[PRML] 1.4 The Curse of Dimensionality

1.4 The Curse of Dimensionality

Jan 2021

Wufei Ma
Purdue University

Notes for Patter Recognition and Machine Learning
- 1 Introduction
  - 1.1 Example: Polynomial Curve Fitting
  - 1.2 Probability Theory
  - 1.3 Probability Theory
  - 1.4 The Curse of Dimensionality
  - 1.5 Decision Theory

For practical applications of pattern recognition, we will have to deal with spaces of high dimensionality. This poses some serious challenges and is an important factor influencing the design of pattern recognition techniques.

We consider a synthetically generated data set representing measurements taken from a pipeline containing a mixture of oil, water, and gas. Each data point comprises a 12-dimensional input vector and is labeled as one of three classes. The figure below shows 100 points from this data set on a plot showing two of the measurements $x_6$ and $x_7$.

The goal is to classify the new data point denoted by the cross. The intuition here is that the identity of the cross should be determined more strongly by nearby points from the training set. One very simple approach would be to divide the input space into regular cells. When we are given a test point, we first decide which cell it belongs to, and we then make the prediction by taking the majority vote from training data points in the same cell.
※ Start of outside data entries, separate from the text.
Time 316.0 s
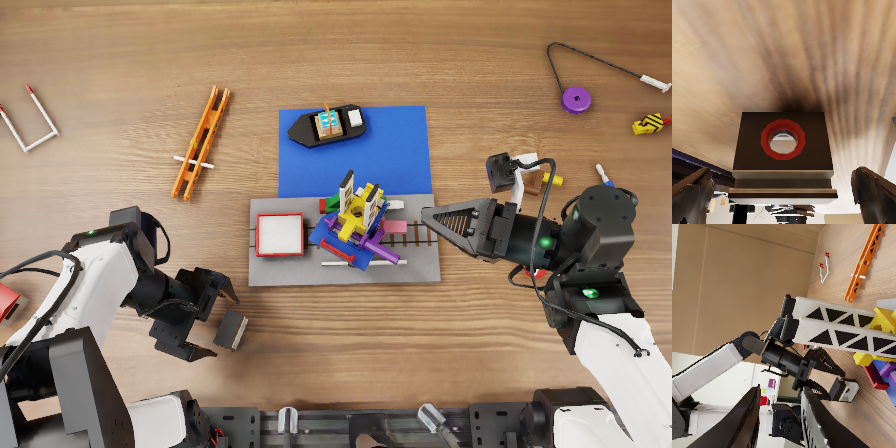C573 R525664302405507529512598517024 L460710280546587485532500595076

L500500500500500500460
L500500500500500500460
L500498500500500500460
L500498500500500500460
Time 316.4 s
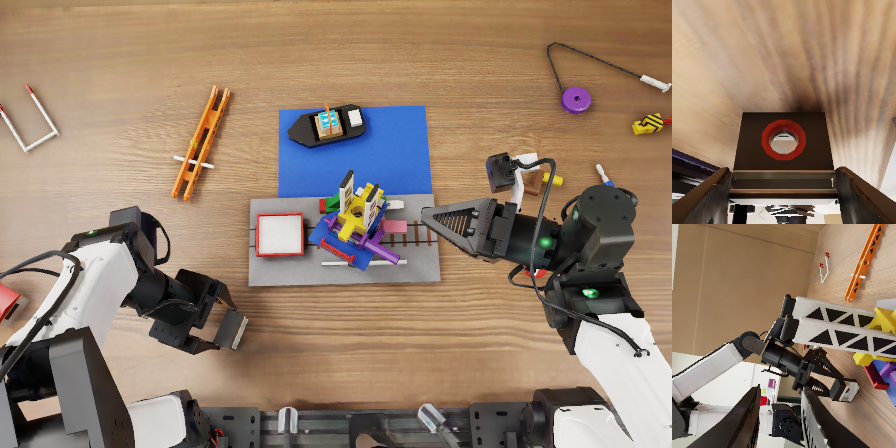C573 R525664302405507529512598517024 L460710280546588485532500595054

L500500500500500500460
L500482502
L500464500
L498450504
One problem with this approach is that the number of such cells grows exponentially with the dimensionaltiy of the space, and so we need to find a more sophiscated approach.

Consider a sphere of radius $r=1$ in a space of $D$ dimensions, and ask what is the fraction of the volume of the sphere that lies between radius $r = 1 - \epsilon$ and $r=1$. Since the volume of a sphere in $D$ dimensions must scale as $r^D$, we have \[ V_D(r) = K_Dr^D \] where $K_D$ is a constant depending only on $D$. The required fraction is given by \[ \frac{V_D(1) - V_D(1 - \epsilon)}{V_D(1)} = 1 - (1-\epsilon)^D \] which is plotted as a function of $\epsilon$ in the figure below. We see that for large $D$, this fraction tends to $1$ even for small values of $\epsilon$.
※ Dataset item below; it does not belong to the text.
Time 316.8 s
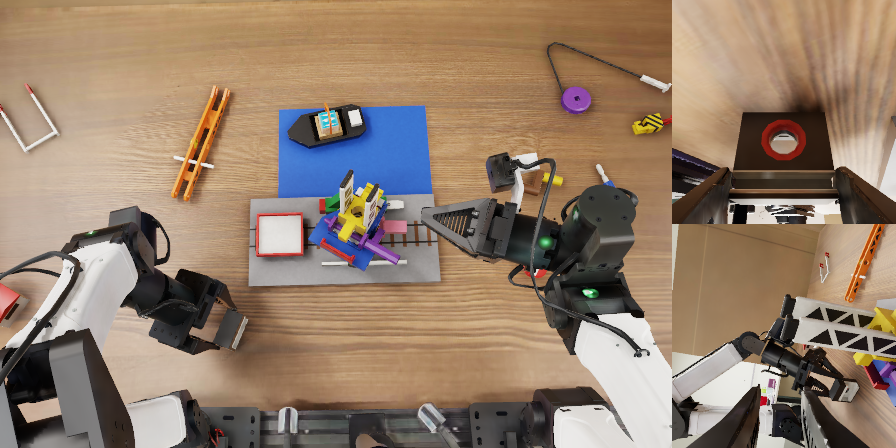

As a further example, consider the behaviour of a Gaussian distribution in a high-dimensional space. TODO: Exercise 1.20

The severe difficulty that can arise in spaces of many dimensions is sometimes called the curse of dimensionality. However, it does not prevent us from finding effective techniques applicable to high-dimensional spaces. First, real data will often be confined to a region of the space having lower effective dimensionality, and in particular the directions over which important variations in the target variables occur. Second, real data will typically exhibit some smoothness properties, and so we can exploit local interpolation-like techniques to allow us to make predictions of the target variables.